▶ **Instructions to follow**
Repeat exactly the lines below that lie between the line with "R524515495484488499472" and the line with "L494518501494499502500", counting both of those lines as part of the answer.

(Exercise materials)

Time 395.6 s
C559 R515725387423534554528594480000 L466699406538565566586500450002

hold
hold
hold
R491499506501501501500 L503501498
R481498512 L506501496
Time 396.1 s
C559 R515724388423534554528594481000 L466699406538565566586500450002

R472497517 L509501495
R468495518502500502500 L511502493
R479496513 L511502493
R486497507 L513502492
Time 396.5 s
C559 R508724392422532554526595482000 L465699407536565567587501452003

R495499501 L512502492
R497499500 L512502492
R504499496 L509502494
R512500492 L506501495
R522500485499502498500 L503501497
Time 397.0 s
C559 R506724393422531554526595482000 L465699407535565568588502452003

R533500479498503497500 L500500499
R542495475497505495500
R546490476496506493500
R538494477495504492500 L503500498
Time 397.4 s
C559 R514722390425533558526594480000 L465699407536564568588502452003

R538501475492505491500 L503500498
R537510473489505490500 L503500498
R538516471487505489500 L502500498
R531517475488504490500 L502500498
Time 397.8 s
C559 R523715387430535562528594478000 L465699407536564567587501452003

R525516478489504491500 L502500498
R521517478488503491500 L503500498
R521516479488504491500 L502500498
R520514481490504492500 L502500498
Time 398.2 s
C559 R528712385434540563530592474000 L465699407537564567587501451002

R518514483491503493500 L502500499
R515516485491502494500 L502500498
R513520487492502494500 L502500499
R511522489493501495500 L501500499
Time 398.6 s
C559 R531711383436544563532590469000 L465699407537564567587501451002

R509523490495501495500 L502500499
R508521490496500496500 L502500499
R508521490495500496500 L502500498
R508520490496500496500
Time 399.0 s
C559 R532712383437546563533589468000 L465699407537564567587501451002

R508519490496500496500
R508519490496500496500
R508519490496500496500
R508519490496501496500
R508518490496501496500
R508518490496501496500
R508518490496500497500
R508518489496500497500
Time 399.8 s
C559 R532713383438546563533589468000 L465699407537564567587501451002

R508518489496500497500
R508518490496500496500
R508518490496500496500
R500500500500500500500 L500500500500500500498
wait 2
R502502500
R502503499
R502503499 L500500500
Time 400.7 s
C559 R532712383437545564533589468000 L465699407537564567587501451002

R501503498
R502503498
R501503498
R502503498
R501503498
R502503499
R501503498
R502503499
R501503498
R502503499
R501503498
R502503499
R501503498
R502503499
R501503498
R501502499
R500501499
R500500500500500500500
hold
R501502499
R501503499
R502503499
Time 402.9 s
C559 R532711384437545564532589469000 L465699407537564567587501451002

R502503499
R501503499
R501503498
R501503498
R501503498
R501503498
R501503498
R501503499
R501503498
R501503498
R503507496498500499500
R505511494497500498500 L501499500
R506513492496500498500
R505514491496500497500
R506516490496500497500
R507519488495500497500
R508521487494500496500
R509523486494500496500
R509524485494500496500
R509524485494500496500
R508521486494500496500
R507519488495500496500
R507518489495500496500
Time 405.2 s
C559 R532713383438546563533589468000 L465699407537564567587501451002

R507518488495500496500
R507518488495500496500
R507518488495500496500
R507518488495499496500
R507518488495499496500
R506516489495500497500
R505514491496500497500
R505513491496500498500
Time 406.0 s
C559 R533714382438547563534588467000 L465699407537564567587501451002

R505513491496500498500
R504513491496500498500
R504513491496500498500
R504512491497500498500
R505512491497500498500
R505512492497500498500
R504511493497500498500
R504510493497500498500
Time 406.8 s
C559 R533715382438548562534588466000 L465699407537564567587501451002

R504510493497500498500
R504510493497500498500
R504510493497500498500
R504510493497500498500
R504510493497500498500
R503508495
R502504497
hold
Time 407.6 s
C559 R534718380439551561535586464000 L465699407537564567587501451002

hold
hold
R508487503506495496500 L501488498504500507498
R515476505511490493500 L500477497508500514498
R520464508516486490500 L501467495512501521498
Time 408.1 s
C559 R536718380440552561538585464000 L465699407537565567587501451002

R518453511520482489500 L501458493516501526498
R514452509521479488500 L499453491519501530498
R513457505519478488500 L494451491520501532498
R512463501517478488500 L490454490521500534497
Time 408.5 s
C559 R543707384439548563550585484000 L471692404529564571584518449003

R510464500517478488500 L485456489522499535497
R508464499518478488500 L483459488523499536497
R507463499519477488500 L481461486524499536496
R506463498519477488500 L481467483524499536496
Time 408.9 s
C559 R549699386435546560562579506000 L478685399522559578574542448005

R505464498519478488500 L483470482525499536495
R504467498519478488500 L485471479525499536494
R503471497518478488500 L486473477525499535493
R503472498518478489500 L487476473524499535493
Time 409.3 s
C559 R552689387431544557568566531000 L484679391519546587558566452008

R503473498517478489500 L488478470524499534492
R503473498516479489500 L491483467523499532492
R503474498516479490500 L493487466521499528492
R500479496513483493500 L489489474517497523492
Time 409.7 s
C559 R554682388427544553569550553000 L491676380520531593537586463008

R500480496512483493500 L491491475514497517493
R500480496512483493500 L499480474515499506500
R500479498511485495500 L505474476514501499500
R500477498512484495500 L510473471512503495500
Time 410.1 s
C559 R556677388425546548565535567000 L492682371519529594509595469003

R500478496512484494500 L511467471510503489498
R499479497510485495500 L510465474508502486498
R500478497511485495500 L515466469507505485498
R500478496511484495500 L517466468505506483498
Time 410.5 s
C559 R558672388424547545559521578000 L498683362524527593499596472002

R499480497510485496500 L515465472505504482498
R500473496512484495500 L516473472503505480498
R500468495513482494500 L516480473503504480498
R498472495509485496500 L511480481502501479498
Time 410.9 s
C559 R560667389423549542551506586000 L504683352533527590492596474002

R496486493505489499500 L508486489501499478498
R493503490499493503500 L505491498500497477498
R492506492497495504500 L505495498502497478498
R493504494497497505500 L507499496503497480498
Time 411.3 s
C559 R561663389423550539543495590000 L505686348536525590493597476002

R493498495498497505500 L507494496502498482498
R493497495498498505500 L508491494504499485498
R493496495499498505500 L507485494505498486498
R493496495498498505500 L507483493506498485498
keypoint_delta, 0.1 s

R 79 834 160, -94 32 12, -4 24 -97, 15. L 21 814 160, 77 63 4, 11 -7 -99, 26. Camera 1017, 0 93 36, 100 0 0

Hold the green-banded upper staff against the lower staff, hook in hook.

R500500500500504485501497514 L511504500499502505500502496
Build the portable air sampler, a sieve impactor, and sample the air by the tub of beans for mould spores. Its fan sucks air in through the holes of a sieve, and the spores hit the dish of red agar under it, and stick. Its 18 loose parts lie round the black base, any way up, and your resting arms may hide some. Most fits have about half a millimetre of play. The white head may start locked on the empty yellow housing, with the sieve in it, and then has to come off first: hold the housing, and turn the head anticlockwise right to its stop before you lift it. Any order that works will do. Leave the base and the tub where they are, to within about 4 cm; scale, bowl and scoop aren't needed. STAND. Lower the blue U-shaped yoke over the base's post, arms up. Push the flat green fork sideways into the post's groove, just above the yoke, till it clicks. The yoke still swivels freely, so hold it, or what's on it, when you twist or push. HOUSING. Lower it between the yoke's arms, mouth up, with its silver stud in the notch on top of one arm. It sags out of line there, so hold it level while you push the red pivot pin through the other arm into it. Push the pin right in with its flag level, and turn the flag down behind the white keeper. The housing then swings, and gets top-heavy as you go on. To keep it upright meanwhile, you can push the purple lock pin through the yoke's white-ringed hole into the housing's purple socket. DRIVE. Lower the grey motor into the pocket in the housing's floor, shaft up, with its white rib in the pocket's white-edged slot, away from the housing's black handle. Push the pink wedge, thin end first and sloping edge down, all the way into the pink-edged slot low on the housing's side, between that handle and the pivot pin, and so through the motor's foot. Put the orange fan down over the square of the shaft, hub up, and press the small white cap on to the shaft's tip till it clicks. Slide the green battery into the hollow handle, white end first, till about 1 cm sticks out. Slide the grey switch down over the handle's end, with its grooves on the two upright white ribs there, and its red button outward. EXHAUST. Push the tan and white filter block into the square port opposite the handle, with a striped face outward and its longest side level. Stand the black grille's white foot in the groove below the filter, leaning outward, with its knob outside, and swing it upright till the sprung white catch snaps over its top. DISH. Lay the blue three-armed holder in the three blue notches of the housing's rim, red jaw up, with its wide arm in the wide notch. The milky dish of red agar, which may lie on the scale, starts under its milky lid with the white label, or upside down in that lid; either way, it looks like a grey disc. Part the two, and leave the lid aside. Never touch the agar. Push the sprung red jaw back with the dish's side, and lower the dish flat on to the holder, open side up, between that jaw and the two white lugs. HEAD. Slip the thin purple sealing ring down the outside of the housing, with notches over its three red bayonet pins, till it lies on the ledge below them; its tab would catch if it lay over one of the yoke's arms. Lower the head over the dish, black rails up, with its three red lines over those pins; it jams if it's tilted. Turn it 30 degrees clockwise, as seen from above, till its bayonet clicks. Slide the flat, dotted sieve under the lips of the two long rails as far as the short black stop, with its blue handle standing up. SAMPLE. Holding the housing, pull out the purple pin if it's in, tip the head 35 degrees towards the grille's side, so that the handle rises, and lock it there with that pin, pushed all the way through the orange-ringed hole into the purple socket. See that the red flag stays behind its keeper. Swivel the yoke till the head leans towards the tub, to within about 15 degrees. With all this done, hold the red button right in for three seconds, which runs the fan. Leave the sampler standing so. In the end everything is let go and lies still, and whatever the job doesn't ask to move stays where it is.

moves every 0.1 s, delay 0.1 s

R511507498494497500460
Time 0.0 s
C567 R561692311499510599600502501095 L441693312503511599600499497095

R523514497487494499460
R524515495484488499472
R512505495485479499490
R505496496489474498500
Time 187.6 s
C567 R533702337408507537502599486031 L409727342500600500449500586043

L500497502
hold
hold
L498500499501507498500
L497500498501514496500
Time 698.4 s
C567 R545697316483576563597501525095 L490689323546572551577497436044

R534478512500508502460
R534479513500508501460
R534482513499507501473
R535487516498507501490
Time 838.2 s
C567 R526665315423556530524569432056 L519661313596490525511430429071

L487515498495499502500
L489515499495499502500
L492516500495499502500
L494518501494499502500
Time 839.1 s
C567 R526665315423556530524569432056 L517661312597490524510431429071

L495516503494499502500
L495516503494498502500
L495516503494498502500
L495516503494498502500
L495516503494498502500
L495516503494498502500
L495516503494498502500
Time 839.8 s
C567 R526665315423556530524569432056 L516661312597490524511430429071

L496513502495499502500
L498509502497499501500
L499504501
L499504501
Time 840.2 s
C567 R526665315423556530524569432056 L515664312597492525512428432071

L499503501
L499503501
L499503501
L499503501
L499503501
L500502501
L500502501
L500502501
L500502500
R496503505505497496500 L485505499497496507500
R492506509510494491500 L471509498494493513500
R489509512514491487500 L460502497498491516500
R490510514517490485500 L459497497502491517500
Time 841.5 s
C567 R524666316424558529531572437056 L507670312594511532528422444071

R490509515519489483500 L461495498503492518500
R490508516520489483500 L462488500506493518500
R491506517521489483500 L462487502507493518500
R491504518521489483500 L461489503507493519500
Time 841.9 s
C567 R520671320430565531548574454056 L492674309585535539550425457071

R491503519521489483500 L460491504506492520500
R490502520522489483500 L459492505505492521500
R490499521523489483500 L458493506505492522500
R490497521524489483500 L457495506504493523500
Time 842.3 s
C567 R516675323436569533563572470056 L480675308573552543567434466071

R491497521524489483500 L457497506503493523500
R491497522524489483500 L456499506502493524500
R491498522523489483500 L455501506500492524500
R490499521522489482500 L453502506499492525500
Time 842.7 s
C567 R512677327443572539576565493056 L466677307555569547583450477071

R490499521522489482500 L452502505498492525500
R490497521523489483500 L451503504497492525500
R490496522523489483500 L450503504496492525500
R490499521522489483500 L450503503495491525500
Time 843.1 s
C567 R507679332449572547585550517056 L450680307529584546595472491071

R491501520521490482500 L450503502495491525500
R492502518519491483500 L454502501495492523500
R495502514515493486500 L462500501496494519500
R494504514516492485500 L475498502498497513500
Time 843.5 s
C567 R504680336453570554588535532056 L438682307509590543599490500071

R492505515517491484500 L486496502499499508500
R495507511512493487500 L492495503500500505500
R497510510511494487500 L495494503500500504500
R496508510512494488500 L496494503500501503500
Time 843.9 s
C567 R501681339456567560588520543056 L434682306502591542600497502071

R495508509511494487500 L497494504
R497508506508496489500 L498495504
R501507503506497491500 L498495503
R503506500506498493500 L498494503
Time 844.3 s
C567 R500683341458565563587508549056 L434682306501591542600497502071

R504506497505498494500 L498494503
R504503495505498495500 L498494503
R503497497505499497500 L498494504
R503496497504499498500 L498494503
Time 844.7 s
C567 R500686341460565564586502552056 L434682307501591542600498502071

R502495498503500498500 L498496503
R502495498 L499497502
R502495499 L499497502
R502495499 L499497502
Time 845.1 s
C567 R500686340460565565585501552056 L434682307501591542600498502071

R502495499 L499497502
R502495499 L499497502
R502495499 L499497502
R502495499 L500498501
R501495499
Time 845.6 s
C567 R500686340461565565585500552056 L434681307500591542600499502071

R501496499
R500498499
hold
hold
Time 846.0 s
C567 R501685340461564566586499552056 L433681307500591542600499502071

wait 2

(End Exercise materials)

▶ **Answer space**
R524515495484488499472
R512505495485479499490
R505496496489474498500
Time 187.6 s
C567 R533702337408507537502599486031 L409727342500600500449500586043

L500497502
hold
hold
L498500499501507498500
L497500498501514496500
Time 698.4 s
C567 R545697316483576563597501525095 L490689323546572551577497436044

R534478512500508502460
R534479513500508501460
R534482513499507501473
R535487516498507501490
Time 838.2 s
C567 R526665315423556530524569432056 L519661313596490525511430429071

L487515498495499502500
L489515499495499502500
L492516500495499502500
L494518501494499502500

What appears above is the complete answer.